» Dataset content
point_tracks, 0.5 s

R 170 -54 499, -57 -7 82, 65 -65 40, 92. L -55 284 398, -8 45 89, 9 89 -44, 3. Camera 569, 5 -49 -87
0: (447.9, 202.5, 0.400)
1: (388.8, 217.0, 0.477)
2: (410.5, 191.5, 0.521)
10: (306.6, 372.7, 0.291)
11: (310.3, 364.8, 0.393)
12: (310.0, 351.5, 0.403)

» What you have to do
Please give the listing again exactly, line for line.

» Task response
point_tracks, 0.5 s

R 170 -54 499, -57 -7 82, 65 -65 40, 92. L -55 284 398, -8 45 89, 9 89 -44, 3. Camera 569, 5 -49 -87
0: (447.9, 202.5, 0.400)
1: (388.8, 217.0, 0.477)
2: (410.5, 191.5, 0.521)
10: (306.6, 372.7, 0.291)
11: (310.3, 364.8, 0.393)
12: (310.0, 351.5, 0.403)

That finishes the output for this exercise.